Он кашляет, уставившись в пол.
— Я позвонил им и сказал, что не приду.
Гнев поднимается у меня внутри, закипает в желудке и растекается по всем направлениям, начинает биться в ногах, руках, в кончике носа, вызывая ужасное желание заорать на него.
— Тебя врач тоже хочет видеть, — говорю я медленно, голос у меня дрожит.
— Я знаю, — говорит он.
Мне хочется положить руки ему на шею и потрясти его. Закричать на него, побить его, силой заставить пойти со мной. Как я без него буду смотреть доктору Кросс в глаза?
— Китти, — говорит он.
— Что?
— Я не могу.
Он поднимает глаза, и я понимаю, что он расстроен не меньше моего.
Гнев улетучивается, почти как воздух, с шипением вырывающийся из шарика, и я ощущаю ужасную усталость.
— Да, просвещенному мужчине двадцать первого века это не по силам.

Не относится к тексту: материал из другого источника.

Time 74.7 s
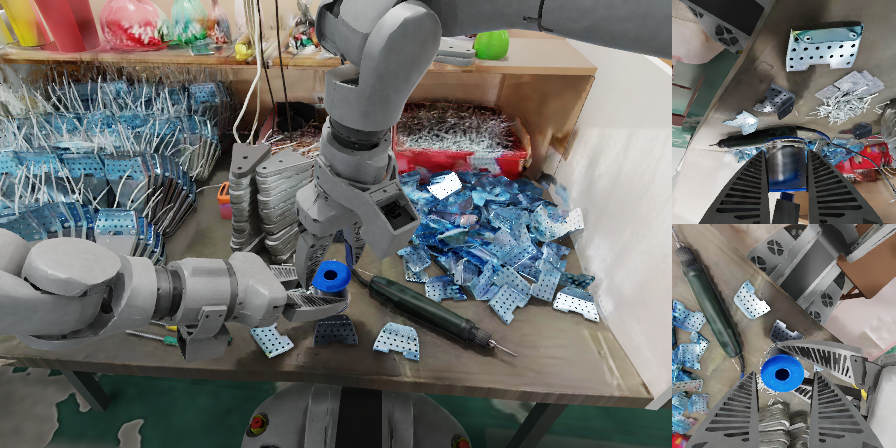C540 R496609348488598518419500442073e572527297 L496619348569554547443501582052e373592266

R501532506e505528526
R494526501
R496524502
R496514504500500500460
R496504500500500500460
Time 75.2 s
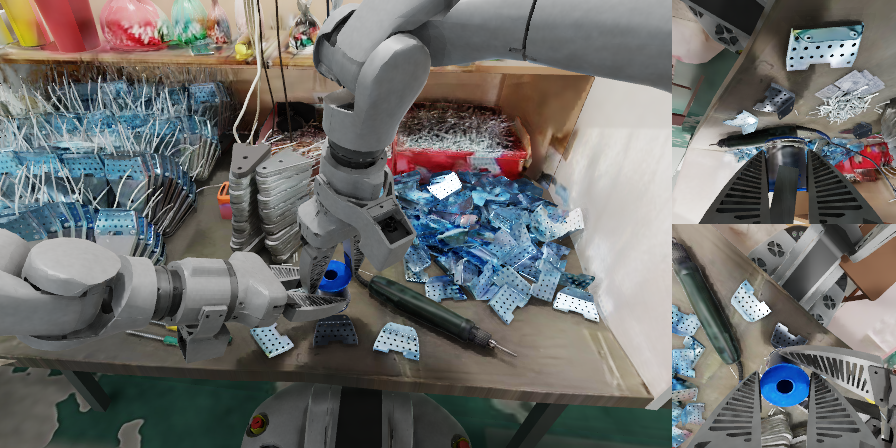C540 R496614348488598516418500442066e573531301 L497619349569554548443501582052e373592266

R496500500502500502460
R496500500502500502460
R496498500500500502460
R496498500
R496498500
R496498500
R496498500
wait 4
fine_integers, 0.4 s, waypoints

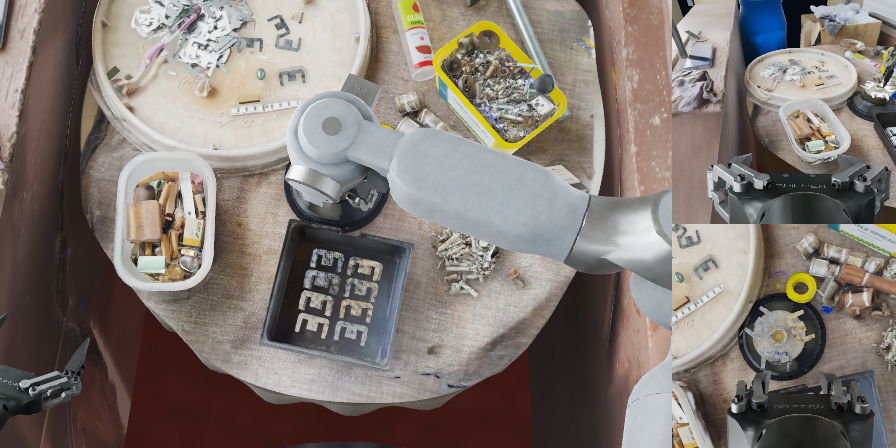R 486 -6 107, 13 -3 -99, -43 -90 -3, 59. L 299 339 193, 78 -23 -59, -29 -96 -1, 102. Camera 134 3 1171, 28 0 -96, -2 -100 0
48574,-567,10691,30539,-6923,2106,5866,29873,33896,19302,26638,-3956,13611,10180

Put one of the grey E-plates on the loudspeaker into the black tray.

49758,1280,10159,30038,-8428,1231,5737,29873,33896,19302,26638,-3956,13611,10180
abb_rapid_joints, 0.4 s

В наши дни наличие комплексов не предполагается.
Он разводит руками, готовый сдаться:
— Я ни на что не гожусь. Мне очень жаль.
Я затаскиваю его внутрь и обнимаю.
— Кое на что ты еще сгодишься. По крайней мере, можешь приготовить что-нибудь вкусненькое, пока я хожу.
— Хочешь, я провожу тебя?
— Нет уж, я сама. Но как только приду, я захочу есть.
Он идет за мной на кухню вместе со своими покупками и смотрит на ряды грязных чашек из-под кофе. Берет груду книг на кухонном столе и аккуратно их складывает, уголок к уголку, все корешки смотрят в одну сторону. Потом идет к раковине и включает горячую воду. Берет с подоконника жидкость для мытья посуды, выдавливает немного и убирает на полку под раковиной. Он не начнет готовить, пока кухня не будет чистой.
— Когда я должна там быть?
— Через полчаса.
Не знаю, почему он не говорит про Генри и даже не произносит его имени. Как будто ему нужно отгородить себя не пропускающим эмоции хлопчатобумажным волокном, защищающим от любой страсти, к которой он не хочет прикасаться. Настоящая страсть для него слишком беспорядочна. Однажды вырвавшись наружу, она не так-то просто уходит. А возможно, он привык защищать меня и не может теперь от этой привычки избавиться.